O Conselho da UE já definiu IA como um sistema projetado para operar com um certo nível de autonomia com dados fornecidos para alcançar objetivos definidos pelo ser humano usando o aprendizado para produzir conteúdos, previsões, recomendações ou decisões que influenciam os ambientes com os quais o sistema interage
A regulamentação legal desta tecnologia baseia-se nos diferentes riscos que podem ser distinguidos na sua utilização. O regulamento estabelece um risco inaceitável e, por conseguinte, proíbe a utilização de sistemas contrários aos valores fundamentais da UE.

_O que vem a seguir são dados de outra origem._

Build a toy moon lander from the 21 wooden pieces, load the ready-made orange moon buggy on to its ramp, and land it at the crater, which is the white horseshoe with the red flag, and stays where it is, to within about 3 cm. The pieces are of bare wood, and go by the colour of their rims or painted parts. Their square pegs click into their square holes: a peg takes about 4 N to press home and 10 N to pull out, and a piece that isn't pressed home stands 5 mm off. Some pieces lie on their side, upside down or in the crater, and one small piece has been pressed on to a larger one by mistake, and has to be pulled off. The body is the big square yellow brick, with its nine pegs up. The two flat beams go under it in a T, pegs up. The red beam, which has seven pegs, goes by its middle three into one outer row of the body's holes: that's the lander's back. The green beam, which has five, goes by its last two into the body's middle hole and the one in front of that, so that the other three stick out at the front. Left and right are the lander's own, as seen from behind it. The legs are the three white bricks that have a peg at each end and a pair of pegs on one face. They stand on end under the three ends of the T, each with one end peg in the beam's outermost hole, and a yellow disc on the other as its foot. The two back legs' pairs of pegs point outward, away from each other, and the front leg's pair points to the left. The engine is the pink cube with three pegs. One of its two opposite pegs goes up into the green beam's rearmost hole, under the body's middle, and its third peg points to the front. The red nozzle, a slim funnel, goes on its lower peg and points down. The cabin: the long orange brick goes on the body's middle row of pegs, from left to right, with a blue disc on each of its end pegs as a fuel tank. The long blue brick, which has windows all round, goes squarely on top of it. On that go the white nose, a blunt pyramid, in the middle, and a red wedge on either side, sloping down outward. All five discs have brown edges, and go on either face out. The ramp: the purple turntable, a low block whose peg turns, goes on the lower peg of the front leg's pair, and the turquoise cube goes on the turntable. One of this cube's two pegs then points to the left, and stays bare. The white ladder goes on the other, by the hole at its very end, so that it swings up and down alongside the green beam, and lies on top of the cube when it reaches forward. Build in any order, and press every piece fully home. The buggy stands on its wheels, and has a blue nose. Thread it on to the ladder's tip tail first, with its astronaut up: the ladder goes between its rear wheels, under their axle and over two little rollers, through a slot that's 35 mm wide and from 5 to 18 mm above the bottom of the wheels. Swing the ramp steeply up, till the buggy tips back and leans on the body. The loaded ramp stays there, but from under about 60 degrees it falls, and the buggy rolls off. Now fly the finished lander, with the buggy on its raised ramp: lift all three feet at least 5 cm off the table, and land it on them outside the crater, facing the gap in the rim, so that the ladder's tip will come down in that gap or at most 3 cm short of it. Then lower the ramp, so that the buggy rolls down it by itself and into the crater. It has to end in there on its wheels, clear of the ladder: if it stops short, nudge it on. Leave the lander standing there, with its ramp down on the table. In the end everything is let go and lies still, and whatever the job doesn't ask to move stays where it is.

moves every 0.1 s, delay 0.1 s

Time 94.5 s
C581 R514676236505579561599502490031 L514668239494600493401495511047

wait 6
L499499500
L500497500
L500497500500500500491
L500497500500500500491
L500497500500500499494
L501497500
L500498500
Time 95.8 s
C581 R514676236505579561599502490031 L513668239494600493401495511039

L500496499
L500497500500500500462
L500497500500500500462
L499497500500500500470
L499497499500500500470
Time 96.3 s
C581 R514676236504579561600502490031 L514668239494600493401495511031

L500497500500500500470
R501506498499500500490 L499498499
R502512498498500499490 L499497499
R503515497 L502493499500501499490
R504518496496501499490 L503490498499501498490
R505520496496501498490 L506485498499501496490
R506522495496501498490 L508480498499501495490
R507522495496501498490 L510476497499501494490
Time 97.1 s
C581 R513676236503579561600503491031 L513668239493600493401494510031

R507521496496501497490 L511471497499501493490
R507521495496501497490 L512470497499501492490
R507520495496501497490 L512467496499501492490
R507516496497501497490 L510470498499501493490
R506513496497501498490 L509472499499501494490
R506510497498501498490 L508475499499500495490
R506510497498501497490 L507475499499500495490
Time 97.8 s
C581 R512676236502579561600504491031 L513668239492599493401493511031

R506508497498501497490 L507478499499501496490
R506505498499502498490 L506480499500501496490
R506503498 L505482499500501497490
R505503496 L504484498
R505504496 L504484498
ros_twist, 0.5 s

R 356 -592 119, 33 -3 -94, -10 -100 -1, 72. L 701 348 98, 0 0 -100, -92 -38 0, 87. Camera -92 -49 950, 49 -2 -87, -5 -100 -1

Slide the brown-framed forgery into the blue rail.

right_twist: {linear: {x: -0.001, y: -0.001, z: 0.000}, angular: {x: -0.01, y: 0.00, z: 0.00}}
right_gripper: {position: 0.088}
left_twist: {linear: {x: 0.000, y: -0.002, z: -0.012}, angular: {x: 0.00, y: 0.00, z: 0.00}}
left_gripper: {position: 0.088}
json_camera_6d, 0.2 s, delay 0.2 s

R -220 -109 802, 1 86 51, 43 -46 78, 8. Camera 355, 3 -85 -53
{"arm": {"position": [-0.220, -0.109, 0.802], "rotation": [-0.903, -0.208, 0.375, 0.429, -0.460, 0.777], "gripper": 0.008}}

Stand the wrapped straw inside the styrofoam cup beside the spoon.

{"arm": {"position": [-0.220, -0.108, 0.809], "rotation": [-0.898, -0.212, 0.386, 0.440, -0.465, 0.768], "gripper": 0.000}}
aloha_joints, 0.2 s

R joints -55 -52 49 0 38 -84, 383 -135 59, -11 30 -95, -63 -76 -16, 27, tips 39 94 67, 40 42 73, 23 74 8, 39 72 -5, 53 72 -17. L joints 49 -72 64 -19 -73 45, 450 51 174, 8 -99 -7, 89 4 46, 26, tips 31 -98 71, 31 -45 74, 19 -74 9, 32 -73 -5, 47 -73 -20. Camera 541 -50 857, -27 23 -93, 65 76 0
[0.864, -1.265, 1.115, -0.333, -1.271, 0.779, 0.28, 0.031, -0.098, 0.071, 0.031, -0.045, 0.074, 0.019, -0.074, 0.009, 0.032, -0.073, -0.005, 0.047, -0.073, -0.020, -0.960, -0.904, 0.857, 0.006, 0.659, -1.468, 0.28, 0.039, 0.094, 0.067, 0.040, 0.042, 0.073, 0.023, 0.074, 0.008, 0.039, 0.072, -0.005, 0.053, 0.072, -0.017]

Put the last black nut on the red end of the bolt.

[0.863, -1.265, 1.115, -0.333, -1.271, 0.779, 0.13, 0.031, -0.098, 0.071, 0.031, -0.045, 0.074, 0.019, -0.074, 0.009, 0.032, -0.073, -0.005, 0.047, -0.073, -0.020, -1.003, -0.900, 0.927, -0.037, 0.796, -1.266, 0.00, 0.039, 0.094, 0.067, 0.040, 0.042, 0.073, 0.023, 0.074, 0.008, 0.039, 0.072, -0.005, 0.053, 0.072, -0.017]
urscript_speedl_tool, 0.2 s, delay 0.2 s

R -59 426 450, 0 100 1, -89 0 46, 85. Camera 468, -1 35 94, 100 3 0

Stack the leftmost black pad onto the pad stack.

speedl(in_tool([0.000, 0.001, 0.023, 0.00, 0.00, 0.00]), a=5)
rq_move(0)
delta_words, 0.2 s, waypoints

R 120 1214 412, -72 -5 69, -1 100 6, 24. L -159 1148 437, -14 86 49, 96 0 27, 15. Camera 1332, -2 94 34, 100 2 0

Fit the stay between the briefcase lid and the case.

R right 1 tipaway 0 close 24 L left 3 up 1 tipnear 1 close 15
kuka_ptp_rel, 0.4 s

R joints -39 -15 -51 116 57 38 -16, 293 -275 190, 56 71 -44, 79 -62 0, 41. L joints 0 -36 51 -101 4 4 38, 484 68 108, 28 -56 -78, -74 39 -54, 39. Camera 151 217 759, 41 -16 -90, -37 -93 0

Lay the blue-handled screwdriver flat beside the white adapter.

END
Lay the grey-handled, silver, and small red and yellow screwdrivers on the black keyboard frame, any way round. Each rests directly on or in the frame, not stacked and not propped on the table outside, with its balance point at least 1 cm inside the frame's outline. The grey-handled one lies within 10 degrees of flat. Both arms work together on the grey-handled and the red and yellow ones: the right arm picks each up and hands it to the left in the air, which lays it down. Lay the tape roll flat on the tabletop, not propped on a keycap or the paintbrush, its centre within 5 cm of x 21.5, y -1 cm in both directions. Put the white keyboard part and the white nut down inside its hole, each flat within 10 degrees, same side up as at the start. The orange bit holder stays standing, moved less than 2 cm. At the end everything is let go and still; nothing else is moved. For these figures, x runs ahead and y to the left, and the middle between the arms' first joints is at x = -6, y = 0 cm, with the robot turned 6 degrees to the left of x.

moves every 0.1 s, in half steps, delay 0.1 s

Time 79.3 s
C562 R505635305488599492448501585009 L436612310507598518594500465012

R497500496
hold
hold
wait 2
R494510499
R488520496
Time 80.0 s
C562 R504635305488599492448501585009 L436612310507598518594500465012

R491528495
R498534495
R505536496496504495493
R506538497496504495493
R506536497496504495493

Entre essas proibições está o uso de técnicas subliminares com o objetivo de alterar o comportamento das pessoas; sistemas que explorem as vulnerabilidades de um grupo específico de pessoas, ou o uso de sistemas de identificação biométrica remota em tempo real em espaços acessíveis ao público por autoridades responsáveis pela prevenção, investigação, detecção ou repressão de crimes.
Outro pilar do futuro padrão é considerar uma série de sistemas de IA como de alto risco, desde que atendam a duas condições. Em primeiro lugar, devem ser componentes de segurança dos produtos abrangidos pela legislação, tais como máquinas, brinquedos, barcos, equipamento de proteção entre outros. Os sistemas de alto risco incluem, entre outros, aqueles destinados à seleção de empregos ou ao acesso a serviços públicos essenciais.
O Conselho Europeu introduziu uma nova categoria chamada sistemas de IA de uso geral que executam funções genéricas, como reconhecimento de imagem e fala, geração de áudio e vídeo, detecção de padrões e fornecem respostas a perguntas como o ChatGPT.
Em um caso julgado na Espanha, o magistrado García Marcos garante que “os provedores desses sistemas terão que ser submetidos ao procedimento de verificação previsto para IA de alto risco”, garantindo que seus usuários sejam informados de que interagem com um sistema de inteligência artificial. Lembro que a Itália foi o primeiro país a proibir o uso do ChatGPT porque não tem uma base legal para a coleta de dados e também está aberto a menores.